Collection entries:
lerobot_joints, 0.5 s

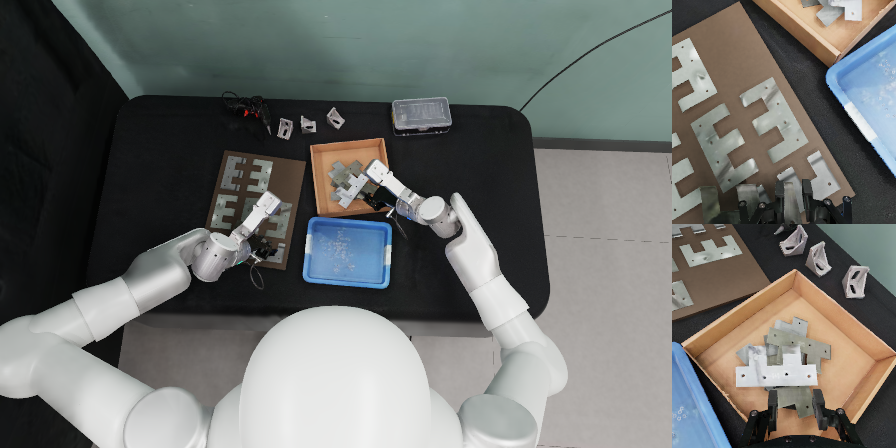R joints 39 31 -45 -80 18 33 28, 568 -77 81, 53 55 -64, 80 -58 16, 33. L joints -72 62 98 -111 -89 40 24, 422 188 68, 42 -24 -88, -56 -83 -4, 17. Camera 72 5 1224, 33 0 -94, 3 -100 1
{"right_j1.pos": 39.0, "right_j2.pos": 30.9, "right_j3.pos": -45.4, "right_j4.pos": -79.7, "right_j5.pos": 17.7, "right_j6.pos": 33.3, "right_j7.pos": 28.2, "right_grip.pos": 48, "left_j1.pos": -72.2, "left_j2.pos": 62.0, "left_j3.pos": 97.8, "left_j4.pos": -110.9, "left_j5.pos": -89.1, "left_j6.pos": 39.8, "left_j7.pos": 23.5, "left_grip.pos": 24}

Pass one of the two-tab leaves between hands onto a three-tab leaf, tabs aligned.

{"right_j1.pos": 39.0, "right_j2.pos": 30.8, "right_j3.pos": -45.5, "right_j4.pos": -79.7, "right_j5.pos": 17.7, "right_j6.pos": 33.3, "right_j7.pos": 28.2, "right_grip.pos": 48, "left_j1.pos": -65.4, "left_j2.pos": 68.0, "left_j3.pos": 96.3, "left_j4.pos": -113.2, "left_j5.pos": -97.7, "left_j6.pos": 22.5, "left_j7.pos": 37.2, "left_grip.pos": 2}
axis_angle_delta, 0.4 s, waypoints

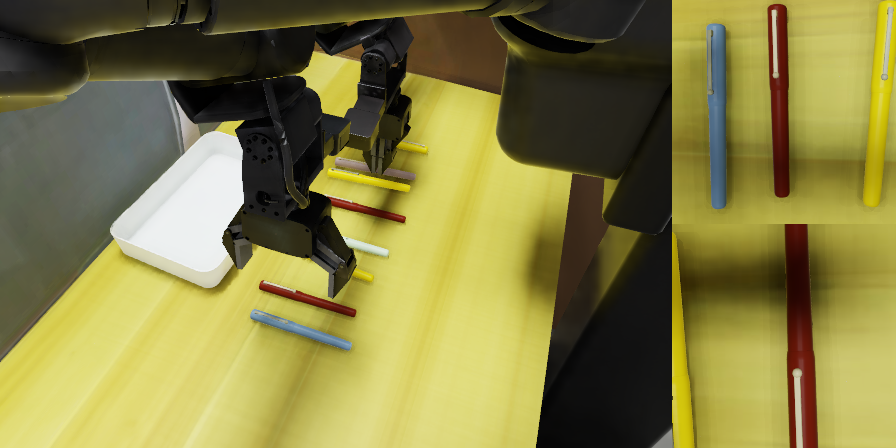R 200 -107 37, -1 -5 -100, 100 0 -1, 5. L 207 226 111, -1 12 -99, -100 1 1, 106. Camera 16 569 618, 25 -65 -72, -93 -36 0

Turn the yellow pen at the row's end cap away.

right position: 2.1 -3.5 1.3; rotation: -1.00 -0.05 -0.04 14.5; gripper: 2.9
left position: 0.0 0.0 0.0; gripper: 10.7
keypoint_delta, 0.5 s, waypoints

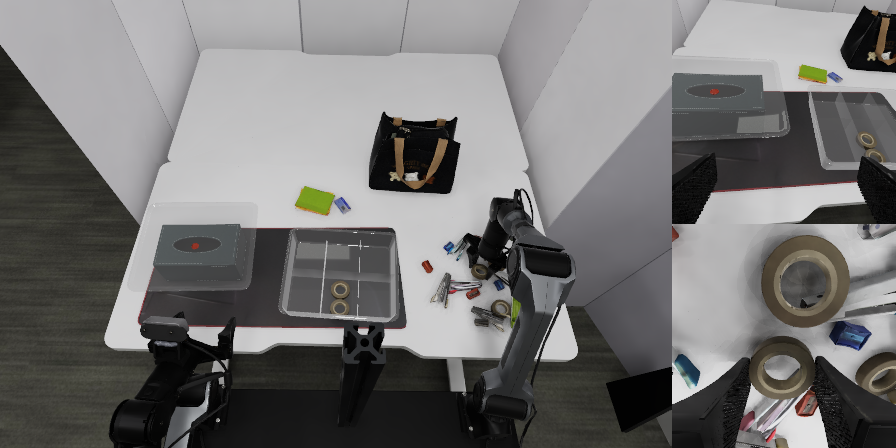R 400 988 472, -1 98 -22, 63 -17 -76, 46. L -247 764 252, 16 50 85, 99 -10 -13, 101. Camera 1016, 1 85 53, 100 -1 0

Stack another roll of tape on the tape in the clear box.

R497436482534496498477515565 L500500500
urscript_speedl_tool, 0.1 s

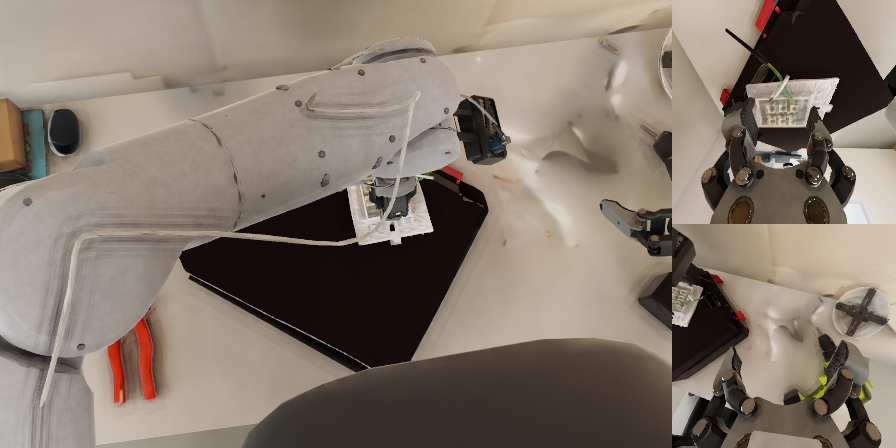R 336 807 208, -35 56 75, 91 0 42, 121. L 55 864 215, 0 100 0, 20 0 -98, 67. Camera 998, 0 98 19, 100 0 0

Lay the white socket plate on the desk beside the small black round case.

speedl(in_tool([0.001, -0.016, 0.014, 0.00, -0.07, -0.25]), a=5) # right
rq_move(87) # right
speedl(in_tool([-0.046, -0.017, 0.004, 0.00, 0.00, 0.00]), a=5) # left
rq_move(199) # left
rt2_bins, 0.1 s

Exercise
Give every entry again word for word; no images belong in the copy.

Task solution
lerobot_joints, 0.5 s

R joints 39 31 -45 -80 18 33 28, 568 -77 81, 53 55 -64, 80 -58 16, 33. L joints -72 62 98 -111 -89 40 24, 422 188 68, 42 -24 -88, -56 -83 -4, 17. Camera 72 5 1224, 33 0 -94, 3 -100 1
{"right_j1.pos": 39.0, "right_j2.pos": 30.9, "right_j3.pos": -45.4, "right_j4.pos": -79.7, "right_j5.pos": 17.7, "right_j6.pos": 33.3, "right_j7.pos": 28.2, "right_grip.pos": 48, "left_j1.pos": -72.2, "left_j2.pos": 62.0, "left_j3.pos": 97.8, "left_j4.pos": -110.9, "left_j5.pos": -89.1, "left_j6.pos": 39.8, "left_j7.pos": 23.5, "left_grip.pos": 24}

Pass one of the two-tab leaves between hands onto a three-tab leaf, tabs aligned.

{"right_j1.pos": 39.0, "right_j2.pos": 30.8, "right_j3.pos": -45.5, "right_j4.pos": -79.7, "right_j5.pos": 17.7, "right_j6.pos": 33.3, "right_j7.pos": 28.2, "right_grip.pos": 48, "left_j1.pos": -65.4, "left_j2.pos": 68.0, "left_j3.pos": 96.3, "left_j4.pos": -113.2, "left_j5.pos": -97.7, "left_j6.pos": 22.5, "left_j7.pos": 37.2, "left_grip.pos": 2}
axis_angle_delta, 0.4 s, waypoints

R 200 -107 37, -1 -5 -100, 100 0 -1, 5. L 207 226 111, -1 12 -99, -100 1 1, 106. Camera 16 569 618, 25 -65 -72, -93 -36 0

Turn the yellow pen at the row's end cap away.

right position: 2.1 -3.5 1.3; rotation: -1.00 -0.05 -0.04 14.5; gripper: 2.9
left position: 0.0 0.0 0.0; gripper: 10.7
keypoint_delta, 0.5 s, waypoints

R 400 988 472, -1 98 -22, 63 -17 -76, 46. L -247 764 252, 16 50 85, 99 -10 -13, 101. Camera 1016, 1 85 53, 100 -1 0

Stack another roll of tape on the tape in the clear box.

R497436482534496498477515565 L500500500
urscript_speedl_tool, 0.1 s

R 336 807 208, -35 56 75, 91 0 42, 121. L 55 864 215, 0 100 0, 20 0 -98, 67. Camera 998, 0 98 19, 100 0 0

Lay the white socket plate on the desk beside the small black round case.

speedl(in_tool([0.001, -0.016, 0.014, 0.00, -0.07, -0.25]), a=5) # right
rq_move(87) # right
speedl(in_tool([-0.046, -0.017, 0.004, 0.00, 0.00, 0.00]), a=5) # left
rq_move(199) # left
rt2_bins, 0.1 s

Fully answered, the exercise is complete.